I don’t think it’s valid to define “surprising” in such a self-referential way. When something unusual appears in the news, that doesn’t make it common. The probabilities are different before and after applying a filter.

yusina

If 99.9% fail and you see one that didn't, then would it be surprising that it didn't? No! It's not 100%, so there must be some example. For that one it's not surprising.

More precisely, it's not surprising that one exists. It may be surprising that this particular one survived, just as it wouldbe surprising that it's my neighbor who wins the lottery next week. But it's likely that somebody will, so if somebody has won, it won't be a surprise that somebody did.

nemomarx

It doesn't make it a common outcome overall, but it makes it a common outcome for it to appear in the newspaper, right? It's just different meanings of "common".

zmgsabst

I didn’t say that, nor use any self-reference.

> When something unusual appears in the news, that doesn’t make it common.

This in particular isn’t even close to what I said, which was: rare events can be unsurprising in large datasets — as is the case with both dice rolls and restaurants succeeding.

steveBK123

People are also very even worse with conditional probabilities

NoTranslationL

This is a tough problem. I’m working on an app called Reflect [1] that lets you analyze your life’s data and the temptation to draw conclusions from charts and correlations is strong. We added an experiments feature that will let you form hypotheses and it will even flag confounding variables if you track other metrics during your experiments.
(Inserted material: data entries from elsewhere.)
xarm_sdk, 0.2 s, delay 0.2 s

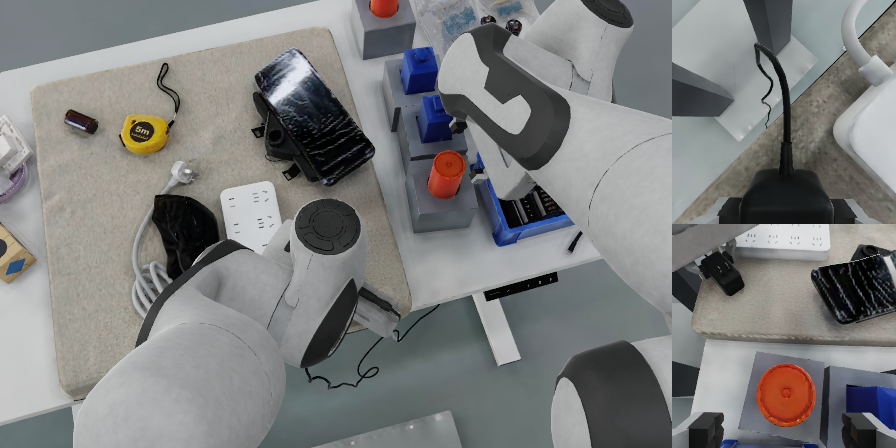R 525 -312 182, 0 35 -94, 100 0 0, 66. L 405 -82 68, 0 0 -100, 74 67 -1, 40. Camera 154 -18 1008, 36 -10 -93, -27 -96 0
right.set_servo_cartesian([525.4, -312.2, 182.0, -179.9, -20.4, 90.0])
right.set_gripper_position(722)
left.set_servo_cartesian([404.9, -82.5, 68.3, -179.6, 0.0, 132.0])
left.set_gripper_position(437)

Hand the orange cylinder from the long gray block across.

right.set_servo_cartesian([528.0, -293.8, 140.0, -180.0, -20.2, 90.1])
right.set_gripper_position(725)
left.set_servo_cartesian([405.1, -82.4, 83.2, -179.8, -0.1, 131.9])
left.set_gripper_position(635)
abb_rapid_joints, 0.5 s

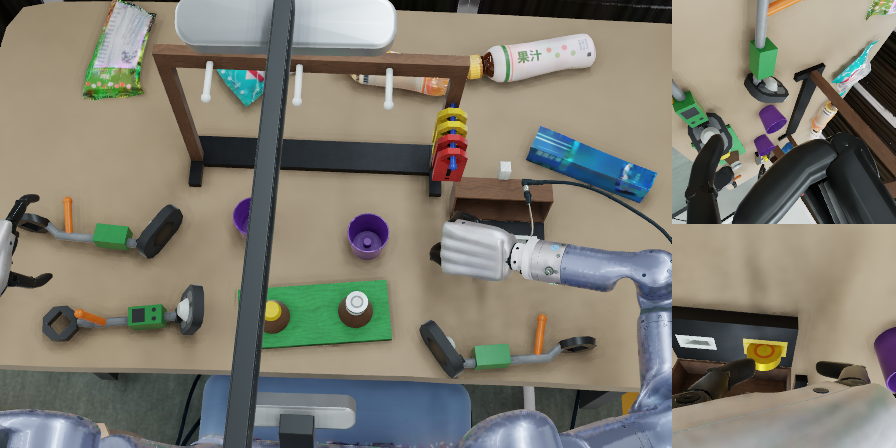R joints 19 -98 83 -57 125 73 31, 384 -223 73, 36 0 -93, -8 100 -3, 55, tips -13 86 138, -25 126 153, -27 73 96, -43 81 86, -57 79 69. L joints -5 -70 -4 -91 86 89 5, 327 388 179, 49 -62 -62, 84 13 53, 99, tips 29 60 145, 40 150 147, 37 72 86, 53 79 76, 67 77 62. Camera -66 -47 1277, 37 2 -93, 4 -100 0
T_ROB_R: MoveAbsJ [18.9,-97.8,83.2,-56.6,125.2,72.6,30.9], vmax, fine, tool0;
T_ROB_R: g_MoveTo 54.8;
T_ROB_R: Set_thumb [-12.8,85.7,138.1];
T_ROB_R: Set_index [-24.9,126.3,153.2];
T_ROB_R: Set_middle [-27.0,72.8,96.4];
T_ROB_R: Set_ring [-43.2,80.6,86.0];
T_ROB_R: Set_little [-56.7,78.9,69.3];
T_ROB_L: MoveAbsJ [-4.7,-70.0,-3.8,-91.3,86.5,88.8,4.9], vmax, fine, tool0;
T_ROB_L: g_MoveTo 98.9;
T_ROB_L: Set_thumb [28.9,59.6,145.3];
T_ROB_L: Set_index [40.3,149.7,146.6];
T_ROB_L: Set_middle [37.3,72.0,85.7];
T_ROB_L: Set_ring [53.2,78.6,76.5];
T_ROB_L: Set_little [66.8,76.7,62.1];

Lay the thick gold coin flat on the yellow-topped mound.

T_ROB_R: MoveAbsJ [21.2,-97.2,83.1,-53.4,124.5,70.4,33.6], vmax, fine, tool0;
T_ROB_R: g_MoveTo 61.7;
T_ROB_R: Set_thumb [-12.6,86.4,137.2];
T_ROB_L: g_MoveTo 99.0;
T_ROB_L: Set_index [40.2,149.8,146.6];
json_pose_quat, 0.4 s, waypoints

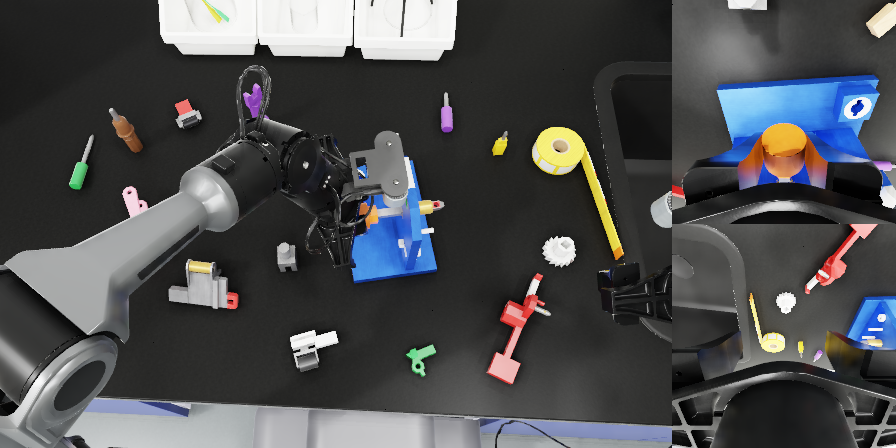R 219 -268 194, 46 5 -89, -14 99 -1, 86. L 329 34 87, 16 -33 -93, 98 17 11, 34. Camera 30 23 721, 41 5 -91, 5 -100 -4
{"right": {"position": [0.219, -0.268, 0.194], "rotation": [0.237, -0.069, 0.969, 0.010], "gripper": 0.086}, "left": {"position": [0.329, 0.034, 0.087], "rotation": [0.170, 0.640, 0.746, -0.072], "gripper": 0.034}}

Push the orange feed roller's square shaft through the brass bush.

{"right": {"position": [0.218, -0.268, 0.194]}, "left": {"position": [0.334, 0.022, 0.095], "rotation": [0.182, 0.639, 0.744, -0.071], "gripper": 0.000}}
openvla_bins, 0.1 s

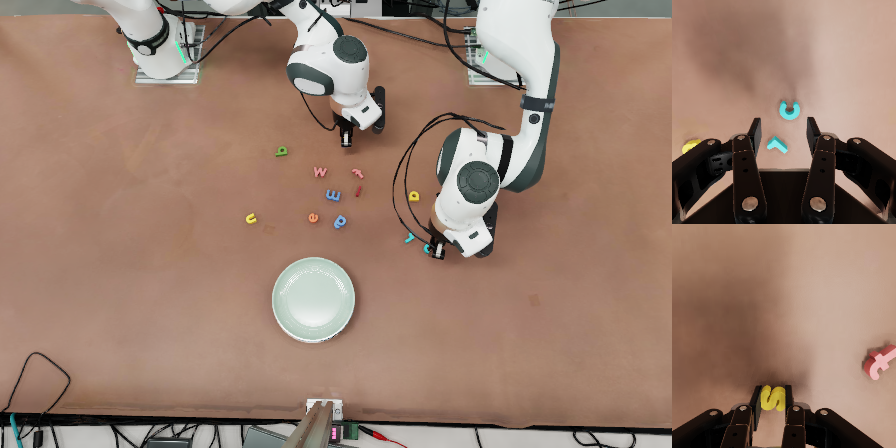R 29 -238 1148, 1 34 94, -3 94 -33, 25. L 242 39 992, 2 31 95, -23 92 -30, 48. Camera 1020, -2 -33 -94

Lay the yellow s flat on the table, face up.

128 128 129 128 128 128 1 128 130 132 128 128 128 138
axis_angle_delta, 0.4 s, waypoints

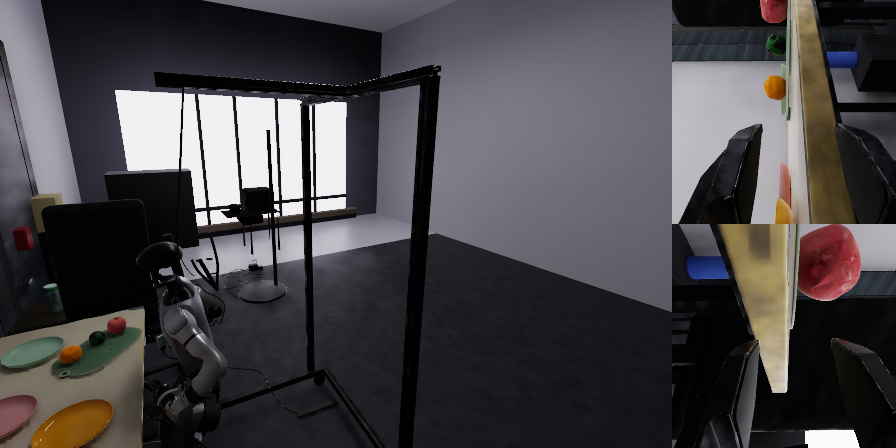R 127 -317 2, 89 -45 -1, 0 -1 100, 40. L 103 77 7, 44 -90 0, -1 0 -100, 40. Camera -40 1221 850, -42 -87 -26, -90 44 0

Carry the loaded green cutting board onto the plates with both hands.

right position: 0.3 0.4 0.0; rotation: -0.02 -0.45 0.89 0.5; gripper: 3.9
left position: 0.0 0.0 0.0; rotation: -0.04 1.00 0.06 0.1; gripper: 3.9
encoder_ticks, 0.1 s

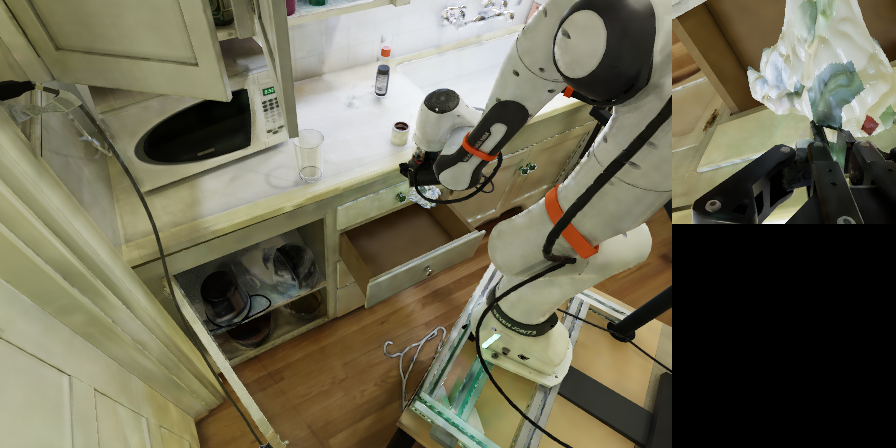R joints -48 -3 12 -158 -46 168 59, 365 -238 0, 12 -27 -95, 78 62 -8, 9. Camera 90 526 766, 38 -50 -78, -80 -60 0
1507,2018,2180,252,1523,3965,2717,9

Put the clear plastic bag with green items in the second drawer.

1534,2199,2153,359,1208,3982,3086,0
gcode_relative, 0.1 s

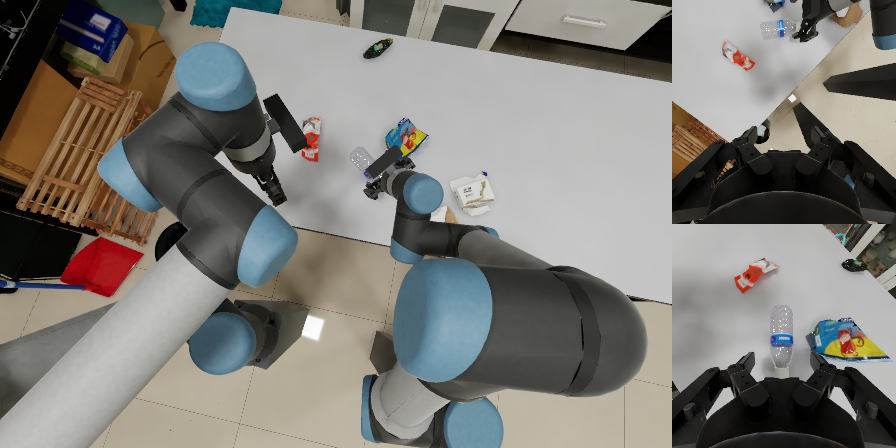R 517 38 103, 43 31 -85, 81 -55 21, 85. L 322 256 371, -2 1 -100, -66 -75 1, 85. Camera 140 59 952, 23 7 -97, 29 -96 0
Still trying to make it even better to avoid drawing false conclusions.

[1] https://apps.apple.com/us/app/reflect-track-anything/id64638...

singularity2001

what's very fascinating in general is that causality is a difficult mathematical concept which only a tiny fraction of the population learns yet everyone is talking about it and "using it"

we do have a pretty good intuition for it but if you look at the details and ask people what is the difference between correlation and causality and how do you distinguish it things get rabbit holey pretty quick

null

[deleted]

qixv

You know, everyone that confuses correlation with causation ends up dying.